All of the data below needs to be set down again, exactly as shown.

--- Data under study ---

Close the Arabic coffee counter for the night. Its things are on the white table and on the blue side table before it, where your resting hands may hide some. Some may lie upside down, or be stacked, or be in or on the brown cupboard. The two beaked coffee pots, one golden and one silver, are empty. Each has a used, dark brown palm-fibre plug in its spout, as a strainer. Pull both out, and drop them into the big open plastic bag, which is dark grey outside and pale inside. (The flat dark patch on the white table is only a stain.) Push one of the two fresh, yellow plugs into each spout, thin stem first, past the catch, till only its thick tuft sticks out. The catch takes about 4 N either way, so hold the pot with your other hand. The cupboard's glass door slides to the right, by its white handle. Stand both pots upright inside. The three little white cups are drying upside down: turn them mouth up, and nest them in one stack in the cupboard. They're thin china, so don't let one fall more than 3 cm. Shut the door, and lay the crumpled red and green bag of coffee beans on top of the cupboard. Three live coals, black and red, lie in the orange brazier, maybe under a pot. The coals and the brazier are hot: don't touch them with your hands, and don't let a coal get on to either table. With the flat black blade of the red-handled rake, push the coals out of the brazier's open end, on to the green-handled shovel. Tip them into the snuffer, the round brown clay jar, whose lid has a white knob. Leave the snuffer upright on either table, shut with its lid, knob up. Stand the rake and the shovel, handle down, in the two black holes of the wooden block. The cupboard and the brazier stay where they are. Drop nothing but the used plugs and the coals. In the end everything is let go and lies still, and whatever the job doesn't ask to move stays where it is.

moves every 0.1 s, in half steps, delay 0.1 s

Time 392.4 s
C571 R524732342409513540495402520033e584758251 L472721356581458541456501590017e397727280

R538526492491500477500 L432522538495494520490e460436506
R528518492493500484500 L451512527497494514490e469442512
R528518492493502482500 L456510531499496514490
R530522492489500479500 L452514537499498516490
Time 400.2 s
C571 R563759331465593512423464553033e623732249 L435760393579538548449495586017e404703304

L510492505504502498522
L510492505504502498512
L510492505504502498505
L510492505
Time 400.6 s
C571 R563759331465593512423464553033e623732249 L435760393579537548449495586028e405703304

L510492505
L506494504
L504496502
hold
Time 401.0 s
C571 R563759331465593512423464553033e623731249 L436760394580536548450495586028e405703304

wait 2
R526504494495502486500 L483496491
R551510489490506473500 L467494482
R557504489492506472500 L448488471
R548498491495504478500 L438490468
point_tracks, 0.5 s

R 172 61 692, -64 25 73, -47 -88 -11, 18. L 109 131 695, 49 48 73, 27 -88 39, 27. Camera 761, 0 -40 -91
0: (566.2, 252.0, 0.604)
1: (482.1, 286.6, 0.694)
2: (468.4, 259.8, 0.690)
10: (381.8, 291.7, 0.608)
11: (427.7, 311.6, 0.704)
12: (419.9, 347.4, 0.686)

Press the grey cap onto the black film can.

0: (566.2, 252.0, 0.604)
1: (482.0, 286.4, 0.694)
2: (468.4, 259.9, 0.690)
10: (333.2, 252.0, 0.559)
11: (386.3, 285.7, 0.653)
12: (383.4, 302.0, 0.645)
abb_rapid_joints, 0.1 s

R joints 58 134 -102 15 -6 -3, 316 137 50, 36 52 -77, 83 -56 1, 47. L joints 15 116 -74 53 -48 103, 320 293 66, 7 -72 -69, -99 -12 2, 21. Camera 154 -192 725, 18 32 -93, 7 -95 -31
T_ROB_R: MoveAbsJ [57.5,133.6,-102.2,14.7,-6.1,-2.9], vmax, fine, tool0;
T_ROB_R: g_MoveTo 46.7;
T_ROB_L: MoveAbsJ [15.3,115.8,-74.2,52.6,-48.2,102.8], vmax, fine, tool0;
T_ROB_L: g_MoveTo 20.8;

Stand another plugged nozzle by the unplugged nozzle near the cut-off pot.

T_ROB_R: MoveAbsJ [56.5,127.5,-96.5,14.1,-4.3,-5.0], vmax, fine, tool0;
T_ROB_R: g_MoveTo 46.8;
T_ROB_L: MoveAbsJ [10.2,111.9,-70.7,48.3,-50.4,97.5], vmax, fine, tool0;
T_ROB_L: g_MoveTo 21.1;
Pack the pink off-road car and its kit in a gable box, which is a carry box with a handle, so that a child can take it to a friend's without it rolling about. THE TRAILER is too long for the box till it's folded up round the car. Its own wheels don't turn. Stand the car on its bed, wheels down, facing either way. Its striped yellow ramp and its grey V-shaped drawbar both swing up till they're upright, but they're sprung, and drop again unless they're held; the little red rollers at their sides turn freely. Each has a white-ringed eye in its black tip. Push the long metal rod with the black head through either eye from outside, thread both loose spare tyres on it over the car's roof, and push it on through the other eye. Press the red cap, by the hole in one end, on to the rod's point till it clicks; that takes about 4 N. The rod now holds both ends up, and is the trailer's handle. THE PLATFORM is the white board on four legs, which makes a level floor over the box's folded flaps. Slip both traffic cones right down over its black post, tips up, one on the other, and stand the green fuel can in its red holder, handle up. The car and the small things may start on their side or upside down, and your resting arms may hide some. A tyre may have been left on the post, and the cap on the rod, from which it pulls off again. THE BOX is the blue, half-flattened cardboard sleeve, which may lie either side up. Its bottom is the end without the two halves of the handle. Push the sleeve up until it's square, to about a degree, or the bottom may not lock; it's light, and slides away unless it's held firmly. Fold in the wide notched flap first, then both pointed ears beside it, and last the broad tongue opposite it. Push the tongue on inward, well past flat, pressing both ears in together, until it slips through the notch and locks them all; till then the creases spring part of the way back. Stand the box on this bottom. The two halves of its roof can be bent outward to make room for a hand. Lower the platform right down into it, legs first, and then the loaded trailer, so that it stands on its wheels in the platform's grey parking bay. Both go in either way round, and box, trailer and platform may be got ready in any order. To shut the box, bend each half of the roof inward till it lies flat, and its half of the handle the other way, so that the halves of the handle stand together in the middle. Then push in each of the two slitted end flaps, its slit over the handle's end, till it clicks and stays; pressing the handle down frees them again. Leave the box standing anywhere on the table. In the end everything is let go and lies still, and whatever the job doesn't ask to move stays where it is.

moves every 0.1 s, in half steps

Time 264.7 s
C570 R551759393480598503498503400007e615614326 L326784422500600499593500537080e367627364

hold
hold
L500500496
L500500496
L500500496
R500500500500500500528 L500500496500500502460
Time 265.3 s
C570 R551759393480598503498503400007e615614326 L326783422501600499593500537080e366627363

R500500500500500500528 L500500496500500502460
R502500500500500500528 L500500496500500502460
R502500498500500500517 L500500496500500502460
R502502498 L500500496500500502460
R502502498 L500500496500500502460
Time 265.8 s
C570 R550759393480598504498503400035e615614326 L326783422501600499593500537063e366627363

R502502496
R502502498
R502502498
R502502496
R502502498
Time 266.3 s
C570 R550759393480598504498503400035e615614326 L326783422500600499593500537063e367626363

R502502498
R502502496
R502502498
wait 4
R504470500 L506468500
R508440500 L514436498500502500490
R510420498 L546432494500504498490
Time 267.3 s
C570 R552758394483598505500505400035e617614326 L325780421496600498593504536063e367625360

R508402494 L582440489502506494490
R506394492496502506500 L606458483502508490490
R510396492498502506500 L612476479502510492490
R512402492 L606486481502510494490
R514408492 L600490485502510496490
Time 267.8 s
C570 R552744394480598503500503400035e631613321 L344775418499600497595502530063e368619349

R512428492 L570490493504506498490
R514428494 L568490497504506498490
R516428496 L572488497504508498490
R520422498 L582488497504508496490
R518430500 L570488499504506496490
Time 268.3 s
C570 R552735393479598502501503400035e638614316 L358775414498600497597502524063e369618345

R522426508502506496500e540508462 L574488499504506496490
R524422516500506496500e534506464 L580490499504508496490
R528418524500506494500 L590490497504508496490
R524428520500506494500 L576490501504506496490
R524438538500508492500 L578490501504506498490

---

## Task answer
Close the Arabic coffee counter for the night. Its things are on the white table and on the blue side table before it, where your resting hands may hide some. Some may lie upside down, or be stacked, or be in or on the brown cupboard. The two beaked coffee pots, one golden and one silver, are empty. Each has a used, dark brown palm-fibre plug in its spout, as a strainer. Pull both out, and drop them into the big open plastic bag, which is dark grey outside and pale inside. (The flat dark patch on the white table is only a stain.) Push one of the two fresh, yellow plugs into each spout, thin stem first, past the catch, till only its thick tuft sticks out. The catch takes about 4 N either way, so hold the pot with your other hand. The cupboard's glass door slides to the right, by its white handle. Stand both pots upright inside. The three little white cups are drying upside down: turn them mouth up, and nest them in one stack in the cupboard. They're thin china, so don't let one fall more than 3 cm. Shut the door, and lay the crumpled red and green bag of coffee beans on top of the cupboard. Three live coals, black and red, lie in the orange brazier, maybe under a pot. The coals and the brazier are hot: don't touch them with your hands, and don't let a coal get on to either table. With the flat black blade of the red-handled rake, push the coals out of the brazier's open end, on to the green-handled shovel. Tip them into the snuffer, the round brown clay jar, whose lid has a white knob. Leave the snuffer upright on either table, shut with its lid, knob up. Stand the rake and the shovel, handle down, in the two black holes of the wooden block. The cupboard and the brazier stay where they are. Drop nothing but the used plugs and the coals. In the end everything is let go and lies still, and whatever the job doesn't ask to move stays where it is.

moves every 0.1 s, in half steps, delay 0.1 s

Time 392.4 s
C571 R524732342409513540495402520033e584758251 L472721356581458541456501590017e397727280

R538526492491500477500 L432522538495494520490e460436506
R528518492493500484500 L451512527497494514490e469442512
R528518492493502482500 L456510531499496514490
R530522492489500479500 L452514537499498516490
Time 400.2 s
C571 R563759331465593512423464553033e623732249 L435760393579538548449495586017e404703304

L510492505504502498522
L510492505504502498512
L510492505504502498505
L510492505
Time 400.6 s
C571 R563759331465593512423464553033e623732249 L435760393579537548449495586028e405703304

L510492505
L506494504
L504496502
hold
Time 401.0 s
C571 R563759331465593512423464553033e623731249 L436760394580536548450495586028e405703304

wait 2
R526504494495502486500 L483496491
R551510489490506473500 L467494482
R557504489492506472500 L448488471
R548498491495504478500 L438490468
point_tracks, 0.5 s

R 172 61 692, -64 25 73, -47 -88 -11, 18. L 109 131 695, 49 48 73, 27 -88 39, 27. Camera 761, 0 -40 -91
0: (566.2, 252.0, 0.604)
1: (482.1, 286.6, 0.694)
2: (468.4, 259.8, 0.690)
10: (381.8, 291.7, 0.608)
11: (427.7, 311.6, 0.704)
12: (419.9, 347.4, 0.686)

Press the grey cap onto the black film can.

0: (566.2, 252.0, 0.604)
1: (482.0, 286.4, 0.694)
2: (468.4, 259.9, 0.690)
10: (333.2, 252.0, 0.559)
11: (386.3, 285.7, 0.653)
12: (383.4, 302.0, 0.645)
abb_rapid_joints, 0.1 s

R joints 58 134 -102 15 -6 -3, 316 137 50, 36 52 -77, 83 -56 1, 47. L joints 15 116 -74 53 -48 103, 320 293 66, 7 -72 -69, -99 -12 2, 21. Camera 154 -192 725, 18 32 -93, 7 -95 -31
T_ROB_R: MoveAbsJ [57.5,133.6,-102.2,14.7,-6.1,-2.9], vmax, fine, tool0;
T_ROB_R: g_MoveTo 46.7;
T_ROB_L: MoveAbsJ [15.3,115.8,-74.2,52.6,-48.2,102.8], vmax, fine, tool0;
T_ROB_L: g_MoveTo 20.8;

Stand another plugged nozzle by the unplugged nozzle near the cut-off pot.

T_ROB_R: MoveAbsJ [56.5,127.5,-96.5,14.1,-4.3,-5.0], vmax, fine, tool0;
T_ROB_R: g_MoveTo 46.8;
T_ROB_L: MoveAbsJ [10.2,111.9,-70.7,48.3,-50.4,97.5], vmax, fine, tool0;
T_ROB_L: g_MoveTo 21.1;
Pack the pink off-road car and its kit in a gable box, which is a carry box with a handle, so that a child can take it to a friend's without it rolling about. THE TRAILER is too long for the box till it's folded up round the car. Its own wheels don't turn. Stand the car on its bed, wheels down, facing either way. Its striped yellow ramp and its grey V-shaped drawbar both swing up till they're upright, but they're sprung, and drop again unless they're held; the little red rollers at their sides turn freely. Each has a white-ringed eye in its black tip. Push the long metal rod with the black head through either eye from outside, thread both loose spare tyres on it over the car's roof, and push it on through the other eye. Press the red cap, by the hole in one end, on to the rod's point till it clicks; that takes about 4 N. The rod now holds both ends up, and is the trailer's handle. THE PLATFORM is the white board on four legs, which makes a level floor over the box's folded flaps. Slip both traffic cones right down over its black post, tips up, one on the other, and stand the green fuel can in its red holder, handle up. The car and the small things may start on their side or upside down, and your resting arms may hide some. A tyre may have been left on the post, and the cap on the rod, from which it pulls off again. THE BOX is the blue, half-flattened cardboard sleeve, which may lie either side up. Its bottom is the end without the two halves of the handle. Push the sleeve up until it's square, to about a degree, or the bottom may not lock; it's light, and slides away unless it's held firmly. Fold in the wide notched flap first, then both pointed ears beside it, and last the broad tongue opposite it. Push the tongue on inward, well past flat, pressing both ears in together, until it slips through the notch and locks them all; till then the creases spring part of the way back. Stand the box on this bottom. The two halves of its roof can be bent outward to make room for a hand. Lower the platform right down into it, legs first, and then the loaded trailer, so that it stands on its wheels in the platform's grey parking bay. Both go in either way round, and box, trailer and platform may be got ready in any order. To shut the box, bend each half of the roof inward till it lies flat, and its half of the handle the other way, so that the halves of the handle stand together in the middle. Then push in each of the two slitted end flaps, its slit over the handle's end, till it clicks and stays; pressing the handle down frees them again. Leave the box standing anywhere on the table. In the end everything is let go and lies still, and whatever the job doesn't ask to move stays where it is.

moves every 0.1 s, in half steps

Time 264.7 s
C570 R551759393480598503498503400007e615614326 L326784422500600499593500537080e367627364

hold
hold
L500500496
L500500496
L500500496
R500500500500500500528 L500500496500500502460
Time 265.3 s
C570 R551759393480598503498503400007e615614326 L326783422501600499593500537080e366627363

R500500500500500500528 L500500496500500502460
R502500500500500500528 L500500496500500502460
R502500498500500500517 L500500496500500502460
R502502498 L500500496500500502460
R502502498 L500500496500500502460
Time 265.8 s
C570 R550759393480598504498503400035e615614326 L326783422501600499593500537063e366627363

R502502496
R502502498
R502502498
R502502496
R502502498
Time 266.3 s
C570 R550759393480598504498503400035e615614326 L326783422500600499593500537063e367626363

R502502498
R502502496
R502502498
wait 4
R504470500 L506468500
R508440500 L514436498500502500490
R510420498 L546432494500504498490
Time 267.3 s
C570 R552758394483598505500505400035e617614326 L325780421496600498593504536063e367625360

R508402494 L582440489502506494490
R506394492496502506500 L606458483502508490490
R510396492498502506500 L612476479502510492490
R512402492 L606486481502510494490
R514408492 L600490485502510496490
Time 267.8 s
C570 R552744394480598503500503400035e631613321 L344775418499600497595502530063e368619349

R512428492 L570490493504506498490
R514428494 L568490497504506498490
R516428496 L572488497504508498490
R520422498 L582488497504508496490
R518430500 L570488499504506496490
Time 268.3 s
C570 R552735393479598502501503400035e638614316 L358775414498600497597502524063e369618345

R522426508502506496500e540508462 L574488499504506496490
R524422516500506496500e534506464 L580490499504508496490
R528418524500506494500 L590490497504508496490
R524428520500506494500 L576490501504506496490
R524438538500508492500 L578490501504506498490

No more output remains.